I saw it at the beginning and thought for a while before I found the implementation idea.
Method four
Map<Integer, Integer> map = new HashMap();
for(int n : nums) {
int freq = map.getOrDefault(n, 0) + 1;
map.put(n, freq);
}
// Compare the map entries directly, so that there can be multiple elements, without creating new arrays or entity classes
Queue<Map.Entry<Integer,Integer>> heap = new PriorityQueue<>((a, b) -> a.getValue() - b.getValue());
/** * maintain a small root of the heap, but there is a difference between the normal way of doing this, and the normal way of doing this is to check whether the element is larger than the top of the heap after k elements are full. * here is a different way of doing this: first enter the heap, and then exit the top of the heap, which is O(nlog(k+1)). Theoretically, it should be slower than order nlogk, */
for(Map.Entry<Integer,Integer> entry: map.entrySet()) {
heap.offer(entry);
if(heap.size() > k) { heap.poll(); }}int[] res = new int[k];
for(int i = 0; i < k; i++) {
res[i] = heap.poll().getKey();
}
return res;
Copy the code
The time complexity here is strictly O(nlog(k+1)), because there will be k+1 elements in the heap, and when the element is detected to be greater than k, the smallest element at the top of the heap will be removed from the heap and then added to the heap. This avoids the comparison process, but the time complexity is higher, and it can also be used when the performance requirements are not so strict.
Bucket sort
The idea of sorting buckets is to use 1-nums.length, and then traverse the entire Map, put the Map Entry into the bucket value. In this case, a bucket may have multiple elements, and then extract the elements from the largest to the smallest.

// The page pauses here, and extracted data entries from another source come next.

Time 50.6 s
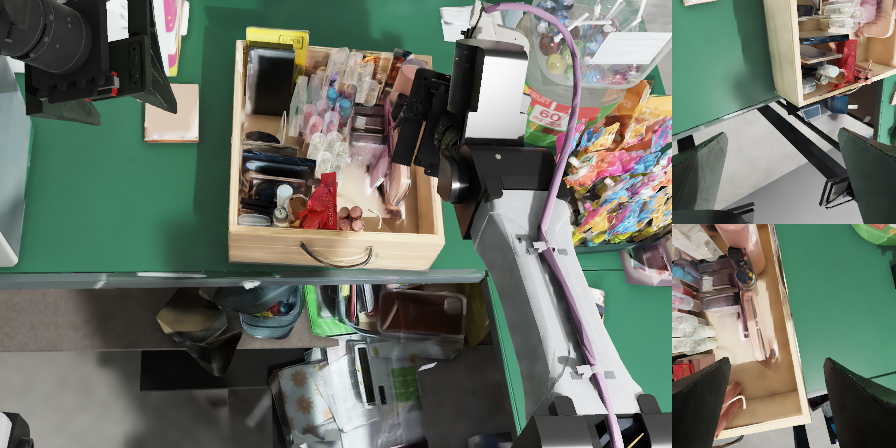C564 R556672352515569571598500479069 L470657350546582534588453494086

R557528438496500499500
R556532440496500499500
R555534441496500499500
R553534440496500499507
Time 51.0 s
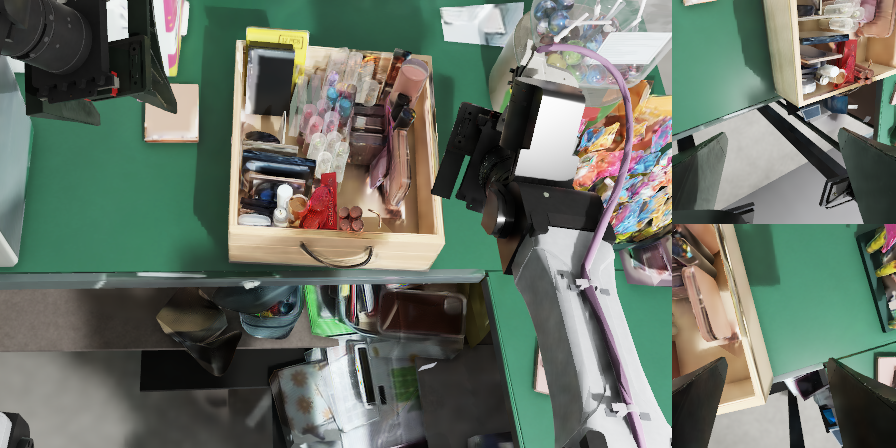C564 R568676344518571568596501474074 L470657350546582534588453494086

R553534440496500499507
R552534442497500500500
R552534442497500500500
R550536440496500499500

So what I started with was a simple idea of replacing a bucket with an array, and that’s not going to work, because buckets might have multiple elements, they might be overwritten, and then we can replace buckets with arrays in counting sort scenarios.
Map<Integer, Integer> countMap = new HashMap<>();
for (int num : nums) {
countMap.put(num, countMap.getOrDefault(num, 0) + 1);
}
// Can not directly use the array record, because there will be more than one number of times, such array will be overwritten
// So just put a list at each array location.
// The number of elements in the bucket is multiple
// A bucket contains all the numbers that occur in the bucket
List<Integer>[] tong = new ArrayList[nums.length + 1];
for (Map.Entry<Integer, Integer> num : countMap.entrySet()) {
if (tong[num.getValue()]==null) tong[num.getValue()] = new ArrayList<>();
tong[num.getValue()].add(num.getKey());
}
int[] res = new int[k];
int index = 0;
// Because the array element is assigned to nums.length, it is nums.length instead of nums.length-1
for (int i = nums.length; i >= 0; i--) {
if (tong[i] == null) continue;
for (int n : tong[i]) {
res[index++] = n;
if (index == k) returnres; }}return res;
Copy the code
Write in the last
When we are doing the problem, we should not only pursue to do it, but also try all possible solutions, and then compare the advantages and disadvantages. For some slow solutions, see if we can optimize and improve their efficiency.
Sometimes you can increase the efficiency of an algorithm by ten times or even tens of times, and the sense of accomplishment is unprecedented!
Enjoy the process, and you’ll write less “bad” code later on.